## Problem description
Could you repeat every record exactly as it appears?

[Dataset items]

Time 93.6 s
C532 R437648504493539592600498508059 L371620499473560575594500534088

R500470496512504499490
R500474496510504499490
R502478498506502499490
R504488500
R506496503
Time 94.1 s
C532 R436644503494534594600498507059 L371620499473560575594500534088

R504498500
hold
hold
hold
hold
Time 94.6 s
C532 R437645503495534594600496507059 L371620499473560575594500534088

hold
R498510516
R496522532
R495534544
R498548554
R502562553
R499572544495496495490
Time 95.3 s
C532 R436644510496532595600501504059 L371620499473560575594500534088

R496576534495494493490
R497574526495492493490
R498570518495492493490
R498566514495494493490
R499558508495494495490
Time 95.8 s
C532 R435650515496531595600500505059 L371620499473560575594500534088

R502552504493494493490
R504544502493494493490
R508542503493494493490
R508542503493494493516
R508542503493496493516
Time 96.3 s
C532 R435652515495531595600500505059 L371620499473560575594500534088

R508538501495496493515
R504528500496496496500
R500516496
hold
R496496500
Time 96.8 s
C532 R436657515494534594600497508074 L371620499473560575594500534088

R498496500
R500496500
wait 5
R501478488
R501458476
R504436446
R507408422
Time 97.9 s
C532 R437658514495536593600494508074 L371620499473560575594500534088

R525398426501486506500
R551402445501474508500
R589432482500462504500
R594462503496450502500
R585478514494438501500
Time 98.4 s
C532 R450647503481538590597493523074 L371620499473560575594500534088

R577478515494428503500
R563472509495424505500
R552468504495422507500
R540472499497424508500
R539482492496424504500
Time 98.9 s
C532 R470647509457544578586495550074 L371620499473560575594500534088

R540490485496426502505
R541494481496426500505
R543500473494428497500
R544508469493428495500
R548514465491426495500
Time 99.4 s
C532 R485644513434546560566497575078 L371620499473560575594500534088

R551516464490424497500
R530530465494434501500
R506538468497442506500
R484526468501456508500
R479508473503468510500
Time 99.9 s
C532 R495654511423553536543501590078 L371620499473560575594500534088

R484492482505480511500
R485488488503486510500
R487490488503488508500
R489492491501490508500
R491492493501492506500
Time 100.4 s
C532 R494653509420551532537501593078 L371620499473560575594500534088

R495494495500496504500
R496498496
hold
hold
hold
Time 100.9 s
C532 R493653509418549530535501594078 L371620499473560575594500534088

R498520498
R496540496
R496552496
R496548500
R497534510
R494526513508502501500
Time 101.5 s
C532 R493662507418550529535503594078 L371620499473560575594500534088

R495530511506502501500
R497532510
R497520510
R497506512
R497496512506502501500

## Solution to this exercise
Time 93.6 s
C532 R437648504493539592600498508059 L371620499473560575594500534088

R500470496512504499490
R500474496510504499490
R502478498506502499490
R504488500
R506496503
Time 94.1 s
C532 R436644503494534594600498507059 L371620499473560575594500534088

R504498500
hold
hold
hold
hold
Time 94.6 s
C532 R437645503495534594600496507059 L371620499473560575594500534088

hold
R498510516
R496522532
R495534544
R498548554
R502562553
R499572544495496495490
Time 95.3 s
C532 R436644510496532595600501504059 L371620499473560575594500534088

R496576534495494493490
R497574526495492493490
R498570518495492493490
R498566514495494493490
R499558508495494495490
Time 95.8 s
C532 R435650515496531595600500505059 L371620499473560575594500534088

R502552504493494493490
R504544502493494493490
R508542503493494493490
R508542503493494493516
R508542503493496493516
Time 96.3 s
C532 R435652515495531595600500505059 L371620499473560575594500534088

R508538501495496493515
R504528500496496496500
R500516496
hold
R496496500
Time 96.8 s
C532 R436657515494534594600497508074 L371620499473560575594500534088

R498496500
R500496500
wait 5
R501478488
R501458476
R504436446
R507408422
Time 97.9 s
C532 R437658514495536593600494508074 L371620499473560575594500534088

R525398426501486506500
R551402445501474508500
R589432482500462504500
R594462503496450502500
R585478514494438501500
Time 98.4 s
C532 R450647503481538590597493523074 L371620499473560575594500534088

R577478515494428503500
R563472509495424505500
R552468504495422507500
R540472499497424508500
R539482492496424504500
Time 98.9 s
C532 R470647509457544578586495550074 L371620499473560575594500534088

R540490485496426502505
R541494481496426500505
R543500473494428497500
R544508469493428495500
R548514465491426495500
Time 99.4 s
C532 R485644513434546560566497575078 L371620499473560575594500534088

R551516464490424497500
R530530465494434501500
R506538468497442506500
R484526468501456508500
R479508473503468510500
Time 99.9 s
C532 R495654511423553536543501590078 L371620499473560575594500534088

R484492482505480511500
R485488488503486510500
R487490488503488508500
R489492491501490508500
R491492493501492506500
Time 100.4 s
C532 R494653509420551532537501593078 L371620499473560575594500534088

R495494495500496504500
R496498496
hold
hold
hold
Time 100.9 s
C532 R493653509418549530535501594078 L371620499473560575594500534088

R498520498
R496540496
R496552496
R496548500
R497534510
R494526513508502501500
Time 101.5 s
C532 R493662507418550529535503594078 L371620499473560575594500534088

R495530511506502501500
R497532510
R497520510
R497506512
R497496512506502501500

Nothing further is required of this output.